Contributors provided checks that $99^n$ has $2n$ digits and $999^n$ has $3n$ digits for many values of $n$, and this was enough for some people to believe that it is always so, but that is definitely not true.

Soh Yong Sheng, age 12, of Tao Nan School, Singapore argued that the first digits of the powers of 99 get smaller as the powers increase so you would expect that eventually there are less than $2n$ digits.

Although, $99^n$ has $2n$ digits for $n \leq 229$, this is not true for $n \geq 230$. Similarly $999^n$ has $3n$ digits for $n \leq 2301$ but this is not true $n \geq 2302$.

Sergio Moya and Ling Xiang Ning used the following method.
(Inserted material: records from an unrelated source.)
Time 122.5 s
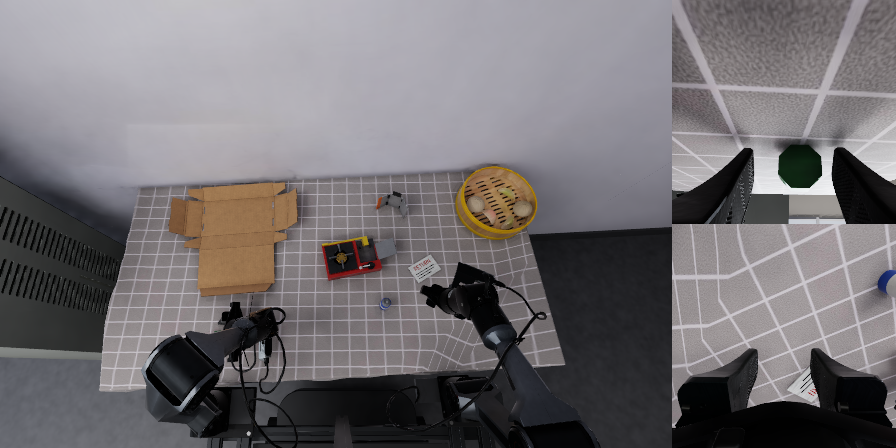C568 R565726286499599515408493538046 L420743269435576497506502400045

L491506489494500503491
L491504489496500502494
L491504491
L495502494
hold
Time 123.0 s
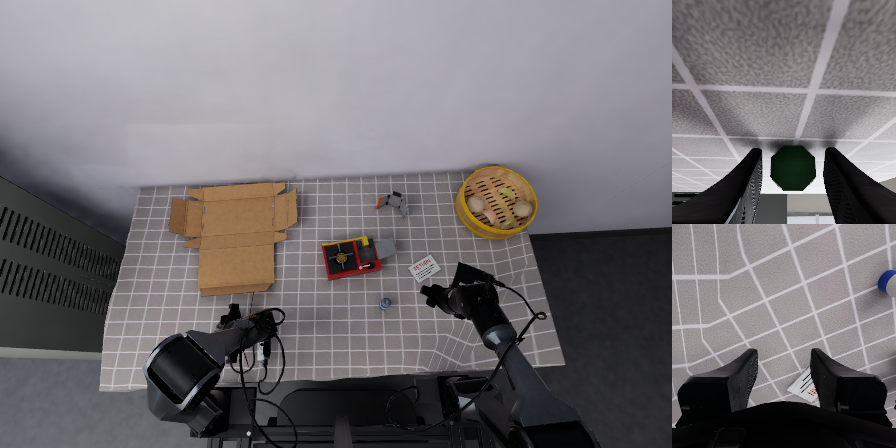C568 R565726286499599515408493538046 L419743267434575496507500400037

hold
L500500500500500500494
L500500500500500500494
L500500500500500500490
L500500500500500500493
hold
To prove the result for $99^n$, note that the smallest whole number with $2n$ digits is $10^{2n-1}$ (for example, the smallest whole number with 6 digits is a hundred thousand, which is $10^5$). So If $99^n$ has $2n$ digits then we must have $99^n \geq 10^{2n-1}$, and this means that we must have

$\begin{eqnarray} \\ 10 \geq \frac{10^{2n}}{99^n} &=& \left( \frac{100}{99} \right)^n.\quad (1) \end{eqnarray}$

If we check this on a calculator for $n=230$ we see that

$$ \left({100\over 99}\right)^{230} = 10.090\cdots $$

so that (1) is false. We can see, then, that $99^{230}$ does NOT have $2n$ digits. One can check that $99^n$ does have $2n$ digits for $1 \leq n \leq 229$.

A similar argument shows that $999^n$ does not have $3n$ digits when $n= 2302$.
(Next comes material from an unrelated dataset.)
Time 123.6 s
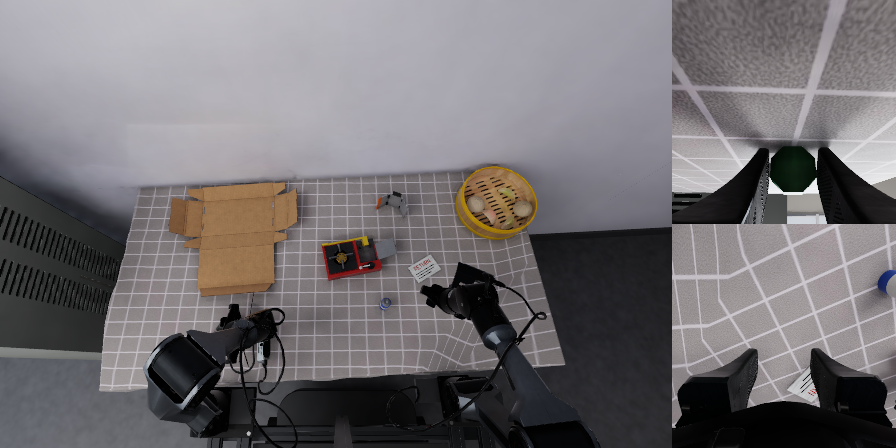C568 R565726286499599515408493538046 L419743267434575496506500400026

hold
Michael Swarbrick-Jones, age 12, Comberton Village College, Cambridge proved the result using logarithms to the base 10. If you know about logarithms, you should be able to see that (1) is the same as

$$\log 10 \geq n \log \left({100\over 99}\right),$$

which gives

$$n \leq {\log 10\over \log (100/99)} = 229.1\cdots .$$

A similar argument shows that if $999^n$ has $3n$ digits, then

$$n \leq {\log 10\over \log (1000/999)} = 2301.4\cdots .$$

Can you show that $9^n$ has $n$ digits when $n\leq 21$ but not otherwise? You may be able to do this directly on your calculator.

Can you show that $87^n$ has $2n$ digits when $n \leq 16$ but not otherwise?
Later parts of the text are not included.